I did, when I called her...
But when she got home, I think told me that it wasn't the place of a child, to deny an adult or something...nor a woman, to deny a man??? some old saying, I'm not totally sure if thats really the jist of it. It was so unlike her...
My uncle lives the next state up, though, and its not far... maybe twenty minutes.
He'd come and stay for a while, if we asked... he's got a room here.
&& my newly traditional mother couldn't deny him, so, I guess it all works out.

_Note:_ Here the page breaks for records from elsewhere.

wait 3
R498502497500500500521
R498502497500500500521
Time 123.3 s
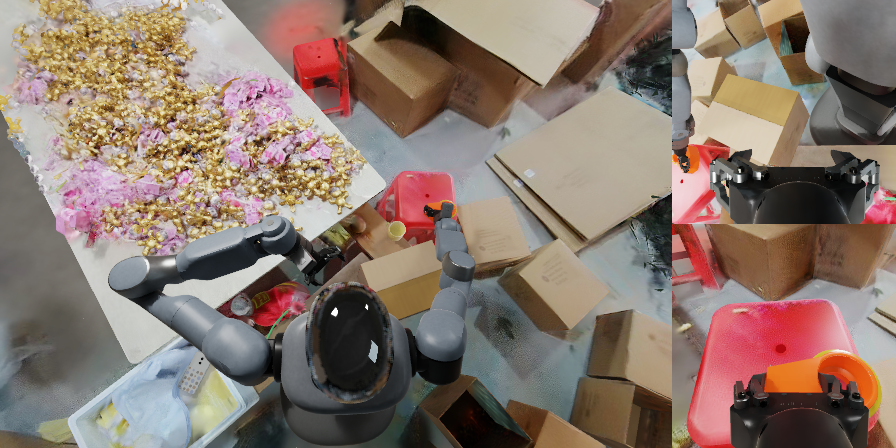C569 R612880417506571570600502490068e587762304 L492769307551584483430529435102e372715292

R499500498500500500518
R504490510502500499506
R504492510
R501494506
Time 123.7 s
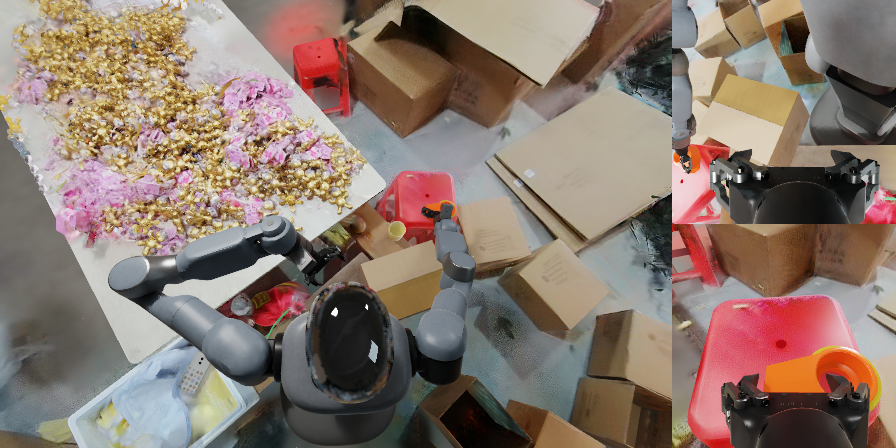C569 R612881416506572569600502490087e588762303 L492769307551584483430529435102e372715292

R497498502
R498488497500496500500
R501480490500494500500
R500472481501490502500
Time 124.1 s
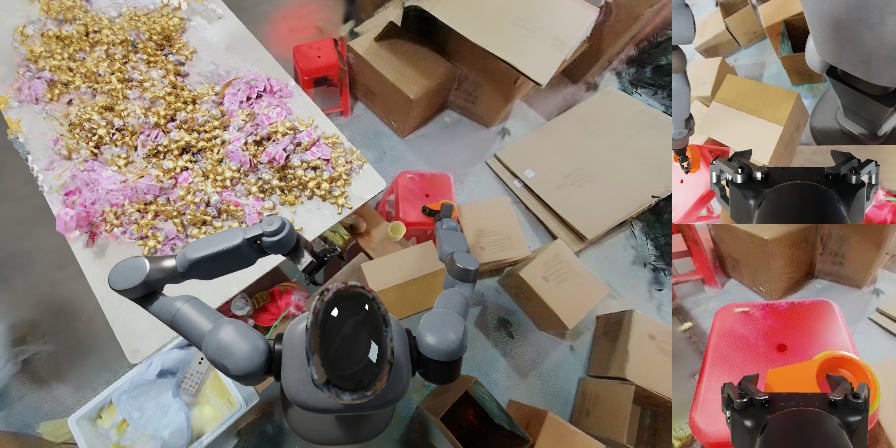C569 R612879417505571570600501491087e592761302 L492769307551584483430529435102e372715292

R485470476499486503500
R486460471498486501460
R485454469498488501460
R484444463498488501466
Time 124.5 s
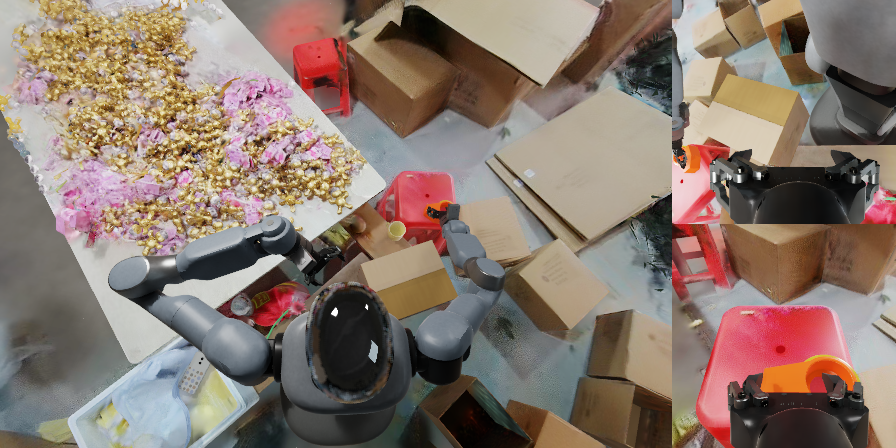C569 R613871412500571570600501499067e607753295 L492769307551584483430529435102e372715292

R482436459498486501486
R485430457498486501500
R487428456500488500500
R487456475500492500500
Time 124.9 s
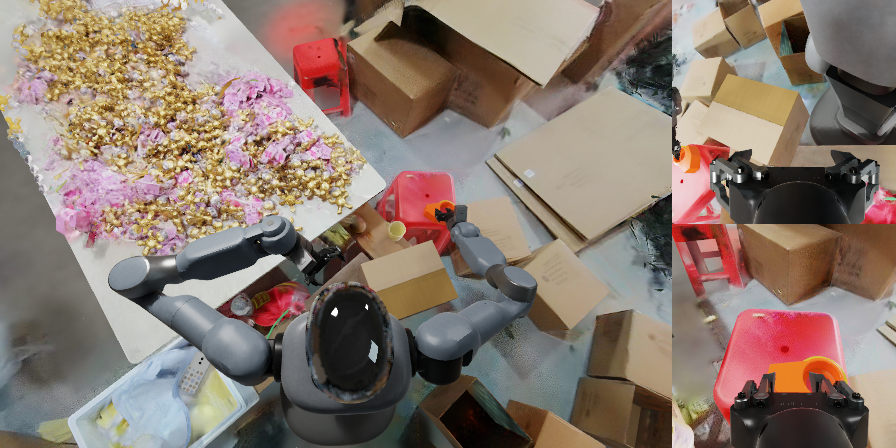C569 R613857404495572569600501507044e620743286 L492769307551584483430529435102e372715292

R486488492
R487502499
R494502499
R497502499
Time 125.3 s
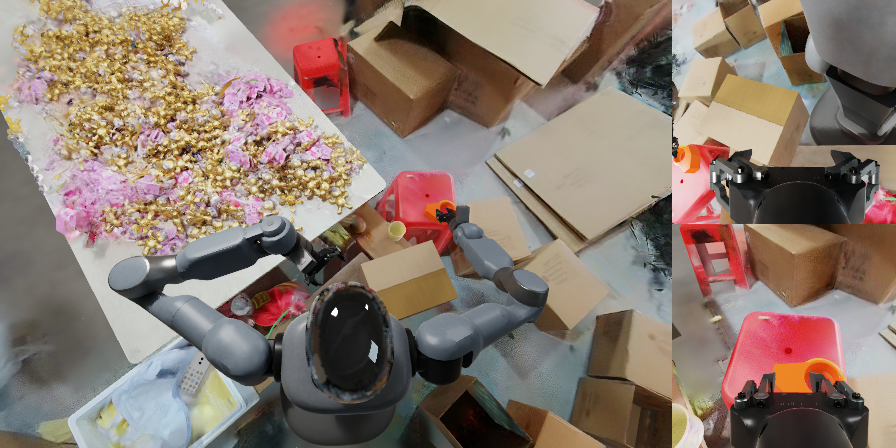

I'm not sure if Donald's a total creep, though. At first I thought he would try and do something to me, which is why I was so freaked ~ I was thinking of the stuff my dad did. But now, I don't think it was like that at all... I mean, I never got a good vibe from him, but I never got the feeling he was dangerous, either. Looking back on what happened, makes me think it was more of a power thing... kind of just being a bully.

[: thanks for your time... I know it was a lot of text.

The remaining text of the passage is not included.